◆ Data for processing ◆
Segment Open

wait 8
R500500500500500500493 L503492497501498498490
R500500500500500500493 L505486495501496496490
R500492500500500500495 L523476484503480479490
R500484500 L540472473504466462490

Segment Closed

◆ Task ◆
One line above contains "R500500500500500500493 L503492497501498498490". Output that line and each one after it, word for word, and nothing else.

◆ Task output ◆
R500500500500500500493 L503492497501498498490
R500500500500500500493 L505486495501496496490
R500492500500500500495 L523476484503480479490
R500484500 L540472473504466462490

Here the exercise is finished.